A tremendous amount of proteomic and phosphoproteomic data has been produced over the years with the development of mass spectrometry techniques, providing us with new opportunities to explore and understand the proteome and phosphoproteome as well as the function of proteins and protein phosphorylation sites. However, lacking of powerful tools that we can utilize to explore these valuable data limits our understanding of the proteome and phosphoproteome, particularly in diseases, such as cancer. To address these unmet needs, we established CPPA (Cancer Proteome and Phosphoproteome Atlas), a web tool to mine abnormality of the proteome and phosphoproteome in cancer based on published datasets. All analysis results are presented in CPPA with a flexible web interface to provide key customization utilities, including general analysis, differential expression profiling, statistical analysis of protein phosphorylation sites, correlation analysis, similarity analysis, survival analysis, pathological stage analysis, etc. CPPA greatly facilitates the process of data mining and therapeutic target discovery by providing a comprehensive analysis of proteomic and phosphoproteomic data in normal and tumor tissues with a simple click, which helps to unlock the precious value of mass spectrometry data by bridging the gap between raw data and experimental biologists.
Functionalities of CPPA are divided into multiple major modules: General analysis, Differential profile, Protein phosphorylation analysis, Custom expression analysis, Correlation analysis, Similarity analysis, and Survival analysis.

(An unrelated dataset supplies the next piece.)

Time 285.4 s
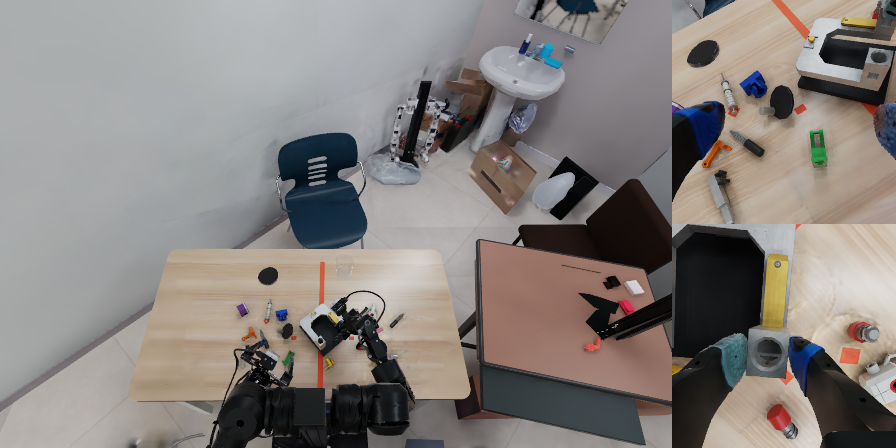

Index of CPPA provides a simple query interface that takes Gene Symbol (eg: SF3B1), UniPort ID (eg: O75533), or Ensembl ID (eg: ENSG00000115524) as input. After entering an identifier and clicking the ‘Search!’ button, the website will navigate to pan-cancer analysis webpage, which presents the protein expression profile by box plot or violin plot and the distribution of phosphorylation sites through lollipop plot across all cancer types.
CPPA provides an interface for exhibiting differential abundance profiles for proteins and protein phosphorylation. The significance of differences was calculated between normal and tumor samples by using the Wilcoxon signed-rank test, and then the Benjamini-Hochberg tutorial were applied to correct the P-values for better accuracy. This module allows users to obtain the differential expression profiles of tens of thousands of proteins and protein phosphorylation sites in normal and tumor samples according to user-specified P-value and fold change cutoffs.
Phosphosites In Protein
CPPA provides an interface that allows users to query all phosphorylation sites of a specific protein in a particular cancer type. The lollipop plot exhibits the distribution of phosphorylation sites on the protein, and the number of tissue samples in which these sites were identified. The heat map shows log2-transformed median abundance of phosphorylation sites across all normal and tumor tissues.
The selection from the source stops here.